さらに貸金業法が改正されてからは、クレジットカード会社も利益が下がっているという現状があるので、カード会社にとって利用金額の大きい法人カードは個人カードに比べると魅力があります。
そうした背景もあって個人事業主にとっては法人カードの審査難易度はそれほど高くありません。

ただし個人信用情報機関に事故歴があったり、他社で未払いがあったりといった場合は、法人カードだけでなく個人カードでも審査は通過しないので注意しましょう。

赤字や事業開始間もない場合の審査

同じ個人事業主でも開業したばかりと、業歴5年以上では収入の安定性に大きな違いがあります。
また、赤字決算の場合は返済能力にも不安があります。

しかし法人カードの中には確定申告書などの提出が不要な法人カードや、開業間もない場合でも申し込み可能な法人カードがあります。
個人事業主の審査基準は、ほぼ個人カードと同じなので、過去のクレジット利用歴(クレヒス)が良好であれば、返済能力があることを十分に証明できるので審査が通過しやすくなります。

赤字決算や開業間もない場合でもクレヒスに問題がなければ、積極的に申し込みをしてみましょう。
また、直近の決算が赤字でも一時的な赤字であることがわかる書類を提出することも審査の通過には効果的です。

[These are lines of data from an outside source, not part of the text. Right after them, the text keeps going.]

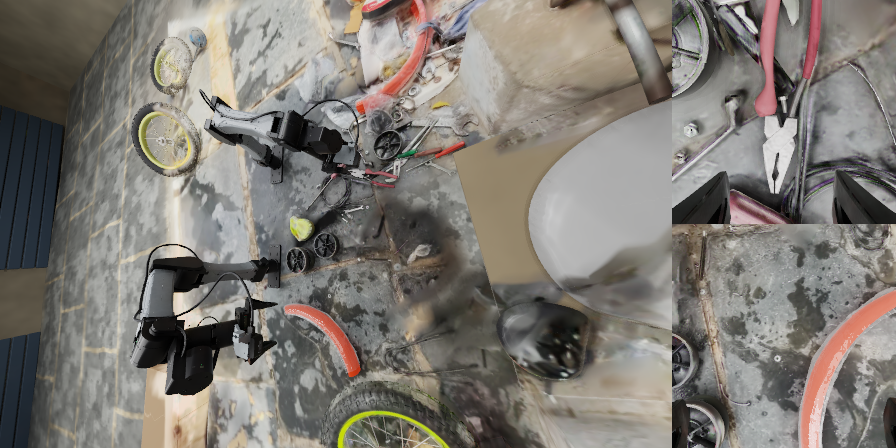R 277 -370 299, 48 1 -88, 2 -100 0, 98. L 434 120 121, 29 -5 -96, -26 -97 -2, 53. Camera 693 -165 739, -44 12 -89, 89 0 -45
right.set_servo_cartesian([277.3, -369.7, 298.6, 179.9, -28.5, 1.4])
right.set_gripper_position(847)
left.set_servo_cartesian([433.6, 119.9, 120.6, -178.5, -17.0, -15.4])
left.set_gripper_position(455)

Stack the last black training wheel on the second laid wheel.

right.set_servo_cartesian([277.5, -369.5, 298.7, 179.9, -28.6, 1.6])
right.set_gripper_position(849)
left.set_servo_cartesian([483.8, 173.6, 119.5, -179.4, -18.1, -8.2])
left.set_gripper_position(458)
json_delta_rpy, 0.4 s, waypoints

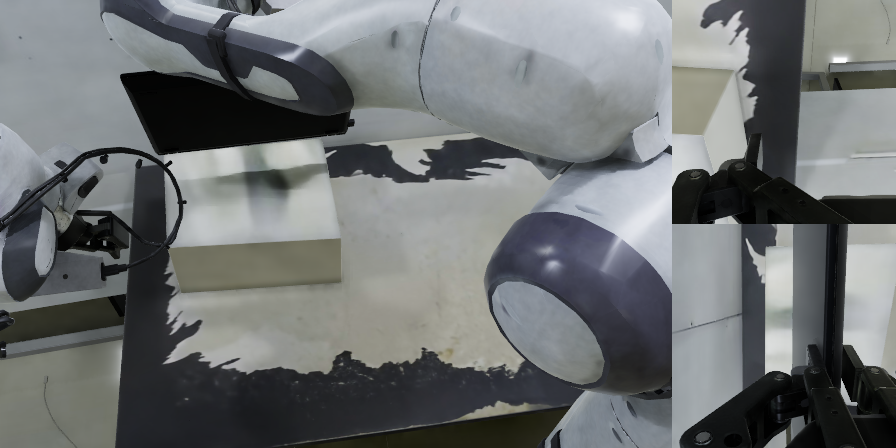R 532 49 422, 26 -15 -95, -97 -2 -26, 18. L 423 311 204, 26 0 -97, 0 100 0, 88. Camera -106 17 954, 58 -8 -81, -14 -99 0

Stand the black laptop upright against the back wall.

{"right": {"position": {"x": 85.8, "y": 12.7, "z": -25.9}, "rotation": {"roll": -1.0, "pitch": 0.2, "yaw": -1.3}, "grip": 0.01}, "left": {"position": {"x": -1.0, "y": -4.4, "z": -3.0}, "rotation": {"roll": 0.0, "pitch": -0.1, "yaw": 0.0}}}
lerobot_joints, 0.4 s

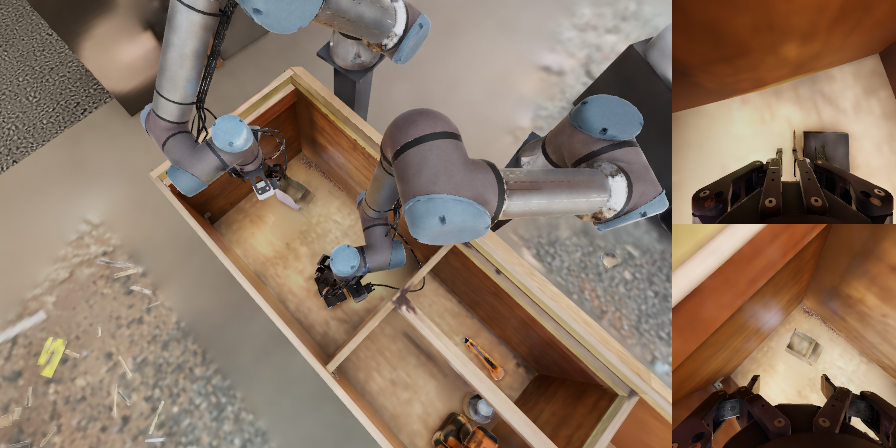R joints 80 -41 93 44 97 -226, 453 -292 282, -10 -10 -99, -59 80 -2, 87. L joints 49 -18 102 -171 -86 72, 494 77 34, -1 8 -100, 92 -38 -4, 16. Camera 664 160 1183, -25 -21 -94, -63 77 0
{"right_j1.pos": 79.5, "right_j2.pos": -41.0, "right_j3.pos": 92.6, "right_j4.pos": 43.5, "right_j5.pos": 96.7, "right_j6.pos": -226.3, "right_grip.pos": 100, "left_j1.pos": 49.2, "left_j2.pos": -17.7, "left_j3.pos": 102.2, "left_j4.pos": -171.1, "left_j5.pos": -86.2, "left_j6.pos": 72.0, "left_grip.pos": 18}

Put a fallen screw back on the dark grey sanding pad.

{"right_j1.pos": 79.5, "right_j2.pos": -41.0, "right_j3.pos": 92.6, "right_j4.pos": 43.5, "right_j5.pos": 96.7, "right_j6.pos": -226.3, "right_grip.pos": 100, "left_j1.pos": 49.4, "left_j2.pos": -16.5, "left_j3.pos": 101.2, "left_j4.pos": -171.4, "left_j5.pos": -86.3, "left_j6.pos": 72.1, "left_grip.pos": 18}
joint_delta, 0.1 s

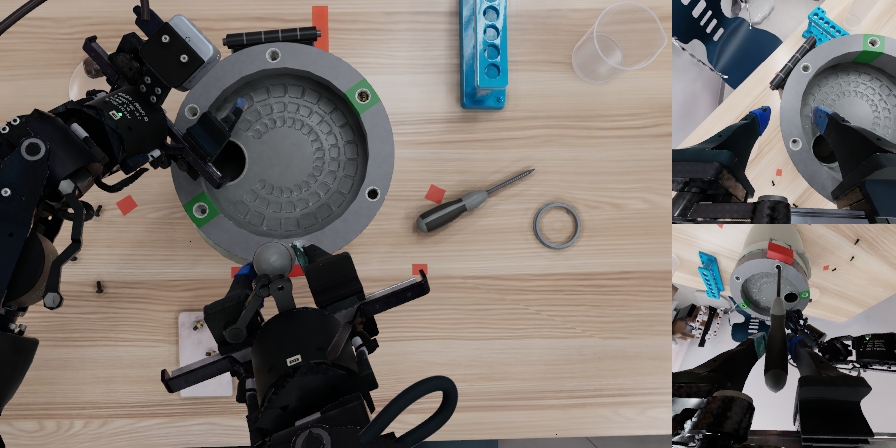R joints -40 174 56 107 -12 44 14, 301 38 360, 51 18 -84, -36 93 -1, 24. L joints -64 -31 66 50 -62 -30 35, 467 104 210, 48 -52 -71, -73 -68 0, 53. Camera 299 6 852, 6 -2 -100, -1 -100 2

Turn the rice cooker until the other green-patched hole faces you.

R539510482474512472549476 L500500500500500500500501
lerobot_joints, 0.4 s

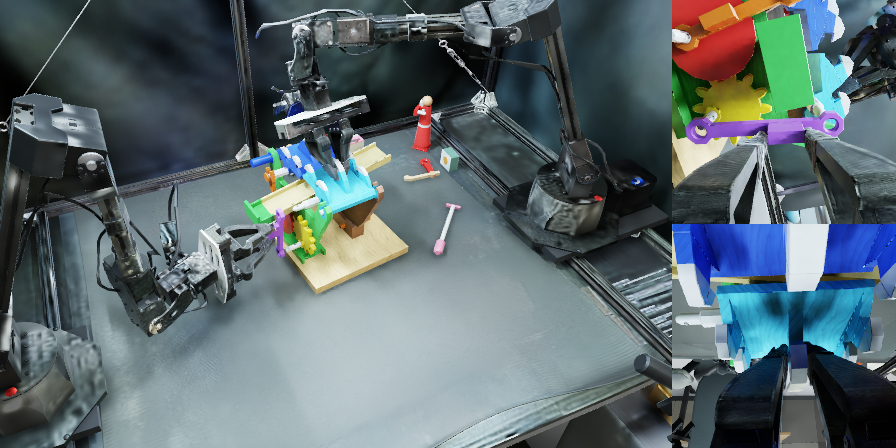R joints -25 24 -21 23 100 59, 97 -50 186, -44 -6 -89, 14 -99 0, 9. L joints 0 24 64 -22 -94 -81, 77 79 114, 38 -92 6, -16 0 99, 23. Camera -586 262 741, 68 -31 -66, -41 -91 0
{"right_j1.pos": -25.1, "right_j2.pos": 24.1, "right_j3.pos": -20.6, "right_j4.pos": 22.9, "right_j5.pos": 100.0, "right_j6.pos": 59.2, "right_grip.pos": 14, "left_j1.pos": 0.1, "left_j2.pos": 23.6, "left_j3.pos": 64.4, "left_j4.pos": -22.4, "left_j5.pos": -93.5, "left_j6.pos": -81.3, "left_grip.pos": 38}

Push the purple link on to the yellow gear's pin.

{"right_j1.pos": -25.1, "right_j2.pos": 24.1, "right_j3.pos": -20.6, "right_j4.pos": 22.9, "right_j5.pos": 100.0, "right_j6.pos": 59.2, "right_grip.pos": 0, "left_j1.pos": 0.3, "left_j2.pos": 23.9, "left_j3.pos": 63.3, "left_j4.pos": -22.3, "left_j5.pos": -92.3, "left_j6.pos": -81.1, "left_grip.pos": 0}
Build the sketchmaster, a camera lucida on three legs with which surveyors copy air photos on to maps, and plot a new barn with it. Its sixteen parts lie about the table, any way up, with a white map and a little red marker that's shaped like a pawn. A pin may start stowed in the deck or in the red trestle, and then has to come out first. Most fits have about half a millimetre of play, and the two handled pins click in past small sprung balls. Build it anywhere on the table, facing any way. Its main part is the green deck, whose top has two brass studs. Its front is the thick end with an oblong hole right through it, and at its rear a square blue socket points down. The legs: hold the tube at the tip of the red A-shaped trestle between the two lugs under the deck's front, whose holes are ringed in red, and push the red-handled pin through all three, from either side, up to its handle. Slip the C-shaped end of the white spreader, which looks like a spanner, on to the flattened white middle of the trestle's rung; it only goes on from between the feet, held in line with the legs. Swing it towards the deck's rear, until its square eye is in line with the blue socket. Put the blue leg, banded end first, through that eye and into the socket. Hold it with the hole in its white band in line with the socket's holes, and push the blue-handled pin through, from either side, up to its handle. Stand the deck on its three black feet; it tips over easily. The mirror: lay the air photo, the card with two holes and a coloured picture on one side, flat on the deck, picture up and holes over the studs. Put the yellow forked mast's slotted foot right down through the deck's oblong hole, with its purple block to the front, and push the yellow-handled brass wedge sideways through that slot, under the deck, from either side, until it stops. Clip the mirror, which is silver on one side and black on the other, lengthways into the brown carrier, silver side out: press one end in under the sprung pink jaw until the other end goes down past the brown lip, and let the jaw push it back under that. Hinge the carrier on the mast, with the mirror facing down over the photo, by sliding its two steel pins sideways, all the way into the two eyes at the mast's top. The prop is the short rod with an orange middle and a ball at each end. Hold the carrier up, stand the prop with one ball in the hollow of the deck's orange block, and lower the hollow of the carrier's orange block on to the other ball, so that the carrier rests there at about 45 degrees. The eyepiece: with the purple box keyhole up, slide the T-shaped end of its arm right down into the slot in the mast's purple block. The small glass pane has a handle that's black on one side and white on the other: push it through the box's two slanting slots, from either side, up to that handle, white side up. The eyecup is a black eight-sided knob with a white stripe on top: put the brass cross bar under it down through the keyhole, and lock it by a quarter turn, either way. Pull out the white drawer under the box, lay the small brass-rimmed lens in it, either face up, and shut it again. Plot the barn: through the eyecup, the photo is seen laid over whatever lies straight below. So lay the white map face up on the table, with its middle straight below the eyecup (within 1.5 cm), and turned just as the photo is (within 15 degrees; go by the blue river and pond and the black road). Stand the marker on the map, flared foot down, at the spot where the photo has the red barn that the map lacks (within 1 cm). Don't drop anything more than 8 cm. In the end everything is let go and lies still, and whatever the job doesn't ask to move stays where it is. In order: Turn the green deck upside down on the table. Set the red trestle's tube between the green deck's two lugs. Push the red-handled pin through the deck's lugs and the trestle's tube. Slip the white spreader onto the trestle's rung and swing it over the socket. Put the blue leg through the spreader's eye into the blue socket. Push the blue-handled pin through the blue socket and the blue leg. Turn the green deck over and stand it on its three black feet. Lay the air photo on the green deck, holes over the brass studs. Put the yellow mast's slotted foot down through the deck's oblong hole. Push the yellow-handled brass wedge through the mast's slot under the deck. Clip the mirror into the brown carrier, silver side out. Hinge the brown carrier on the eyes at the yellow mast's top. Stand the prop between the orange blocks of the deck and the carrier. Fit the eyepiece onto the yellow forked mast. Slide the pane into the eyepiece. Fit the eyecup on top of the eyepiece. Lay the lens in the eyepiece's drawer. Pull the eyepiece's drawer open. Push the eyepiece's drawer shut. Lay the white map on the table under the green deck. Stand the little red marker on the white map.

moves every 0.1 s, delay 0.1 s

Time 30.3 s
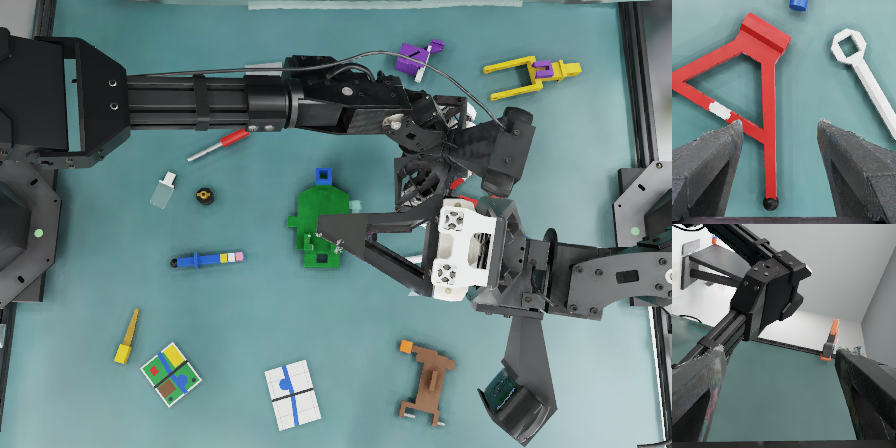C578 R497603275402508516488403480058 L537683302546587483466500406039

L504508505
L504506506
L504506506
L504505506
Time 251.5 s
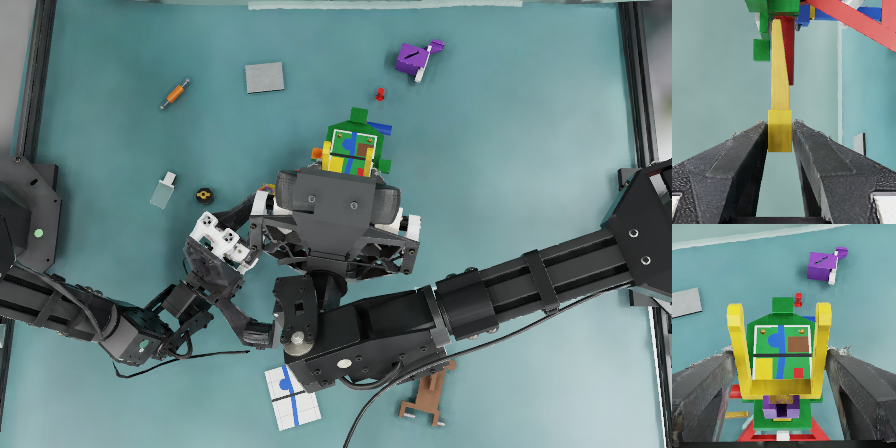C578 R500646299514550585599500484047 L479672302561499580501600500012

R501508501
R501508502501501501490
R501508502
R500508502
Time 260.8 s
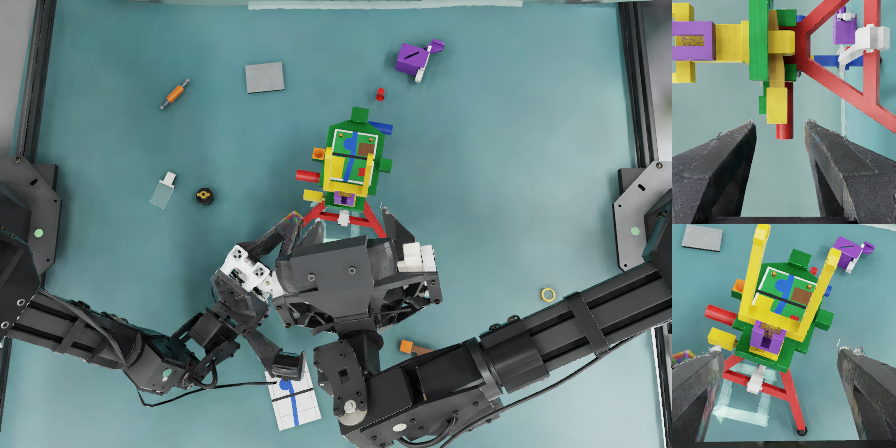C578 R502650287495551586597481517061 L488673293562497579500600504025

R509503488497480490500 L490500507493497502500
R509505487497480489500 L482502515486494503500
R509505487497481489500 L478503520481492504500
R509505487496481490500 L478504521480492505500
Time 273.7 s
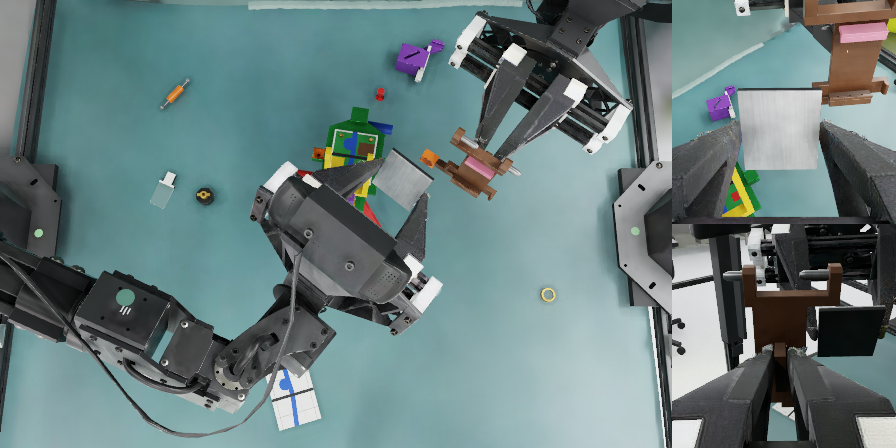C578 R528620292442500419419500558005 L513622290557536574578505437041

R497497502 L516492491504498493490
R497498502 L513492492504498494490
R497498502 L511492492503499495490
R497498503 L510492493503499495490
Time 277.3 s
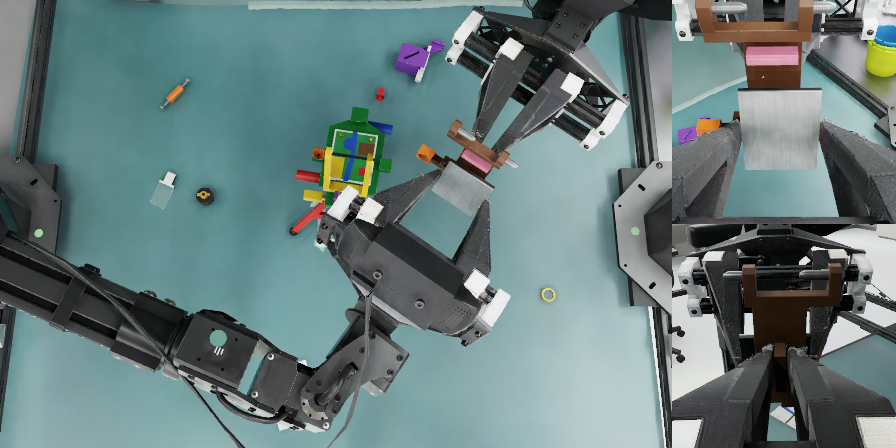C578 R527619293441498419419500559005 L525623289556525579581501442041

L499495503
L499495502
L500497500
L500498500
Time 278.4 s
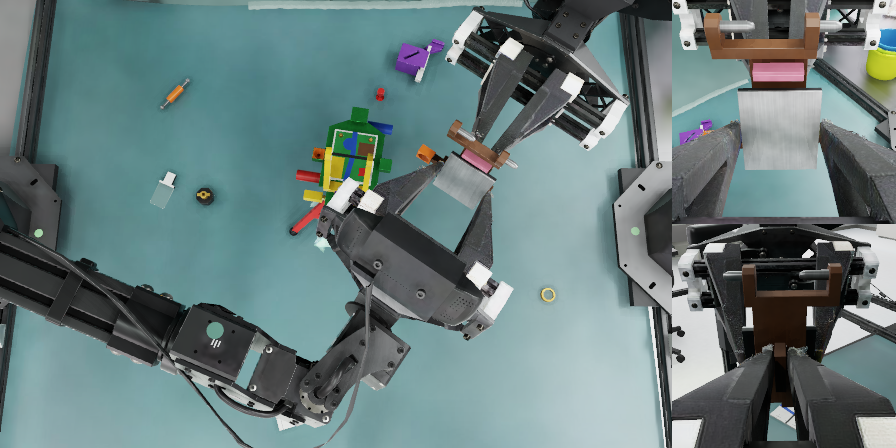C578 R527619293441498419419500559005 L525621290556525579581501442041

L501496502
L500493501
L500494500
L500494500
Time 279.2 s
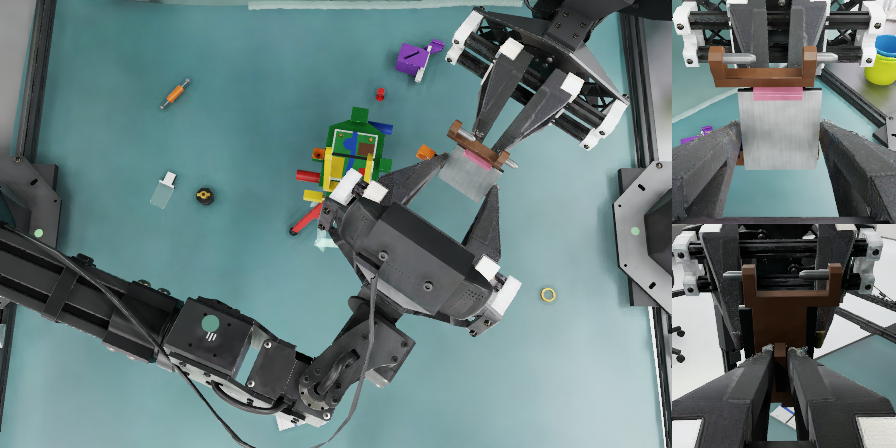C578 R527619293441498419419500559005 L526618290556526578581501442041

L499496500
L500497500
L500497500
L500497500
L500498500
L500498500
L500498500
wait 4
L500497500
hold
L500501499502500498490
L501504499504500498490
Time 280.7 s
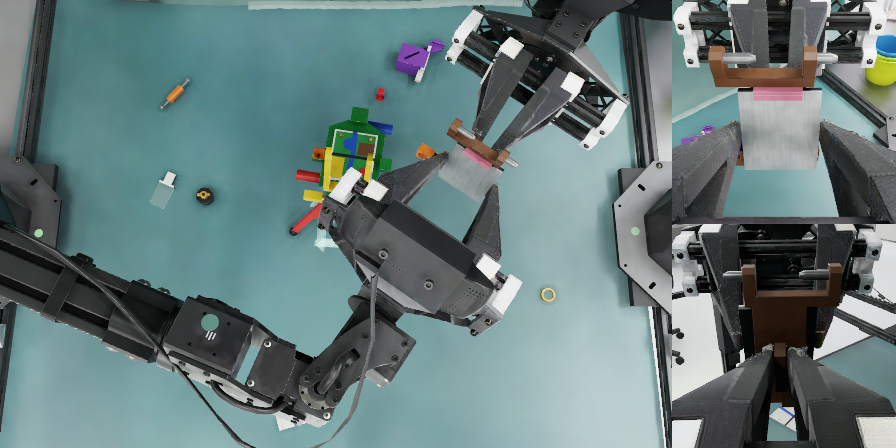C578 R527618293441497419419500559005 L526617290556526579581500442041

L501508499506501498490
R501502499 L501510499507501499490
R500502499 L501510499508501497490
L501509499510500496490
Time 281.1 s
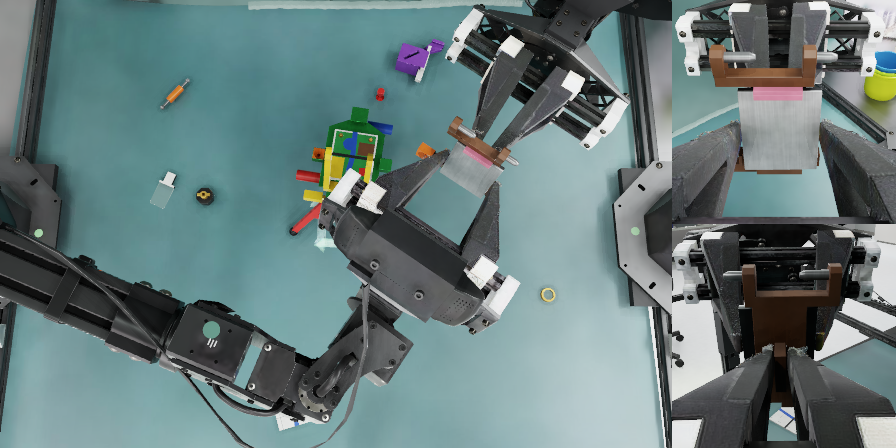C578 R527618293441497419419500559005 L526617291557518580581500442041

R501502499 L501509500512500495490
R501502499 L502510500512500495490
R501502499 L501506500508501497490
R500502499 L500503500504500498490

それでも審査落ちした場合は、個人としてのクレヒスを作ってから再度申し込みしましょう。
個人信用情報機関には6ヶ月以内の申し込み情報が記録されているので、少なくても6ヶ月以上経過してから申し込みする必要があります。
6ヶ月以上経過することで業歴も長くなるというメリットもあります。

また、連絡先の電話番号は携帯電話ではなく固定電話にすることで信用度を高めることができます。
特にフリーランスで自宅が事務所兼用で、連絡先が携帯電話ではクレジットカード会社も不安に感じてしまいます。

固定電話は住所地に設置され居住の安定性を示すことにもなるので、固定電話は導入しておきましょう。
最近では初期費用3,000円程度で加入電話が設置できるので、費用もそれほどかかりません。

まとめ

法人カードは個人事業主にも大きなメリットがあります。
小規模の事業ほど経理担当者を雇う余裕はありませんが、法人カードを導入することで経費処理を楽にすることができます。

また、個人カードと比べると経費をすべてカード決済にするだけで、年間の利用金額が大きくなりポイントも貯まりやすくなります。

これも経費の節減に直接役立つので、個人事業主ほど法人カードの導入を検討しましょう。